Parallel Worlds

The work of Earl Etienne and Ellingworth Moses of Dominica parallel each other in significant ways, not the least of which is the inclination to experiment with highly diverse approaches to the surfaces on which they make their work. The former, arguably the most established artist in the country, is known for his technique of bouzzaille, where he creates the smoke, and ultimately soot, which is fixed to his canvas in complex patterns. This becomes the guide for an image, usually figurative and usually a scene from Dominican folk life that is eventually painted on the canvas, betwixt and between the smoky areas. Etienne began this technique in art school, where one day during an intaglio session in 1984, he accidentally burnt the ceiling and became interested in the patterns that emerged. He experimented with the burn technique for about three years, and over time has manipulated it to resolve many of his paintings. The vast majority of his figurative paintings have faceless subjects; he paints figures without features, preferring to leave the message of the action or the intent of the subjects in their bodies as opposed to their facial expressions.

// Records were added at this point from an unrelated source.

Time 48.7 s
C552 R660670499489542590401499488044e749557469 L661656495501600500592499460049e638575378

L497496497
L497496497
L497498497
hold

Etienne’s staple might be bouzzaille, but he works in many other genres and has experimented with different materials, namely fibreglass, coconut husk and modelling paste. Most recently, he has begun experimenting with drawing with banana latex on paper. This latest experiment is one where he is in the process of analysis, observing how the latex interacts with the paper over time.

His protégé, Ellingworth Moses, some seventeen years his junior, studied under Etienne in high school and began working professionally in 1992. Not unlike Etienne, he found certain ways of working through experimentation and accident. In 1998, for instance, he had begun a series where he applied paint to the canvas and let the paint drip down the surface of the work. A rag fell on the work by mistake and he liked the patterns that emerged, much like Etienne’s burnt ceiling experience. He then began using this ragging technique in much of his work. Etienne’s influence is also seen in Moses’ inclination to paint faceless figures, to represent, he says, “people in general - not any particular colour or race or face.”

Moses’ propensity to experiment is also evident in his cotton thread canvases, where he arranges thread on and affixes the thread to a canvas (sometimes the thread of the very canvas that he has prepared) and then paints over it. Subtle texturing of the surface emerges, and again, a pattern becomes embedded in the work, almost as its subtext.

In 1999, Moses began using polyfiller and glue to create highly textured surfaces, and this is most evident in his Memories series – a series of canvases to which plaster of Paris, glue and paint are applied, as well as three-dimensional objects such as locks and hinges. The overall result is a series of reconstructed doors which have a trompe l’oeil effect, given the highly tactile quality of the surfaces. Moses remembered as a child looking at the surfaces of the walls around him and seeing images emerge. In the Memories series, he tries to recapture the beauty of those walls, as well as the beauty of ageing wood at a time, he says, where everyone is breaking down their wooden houses to build concrete ones.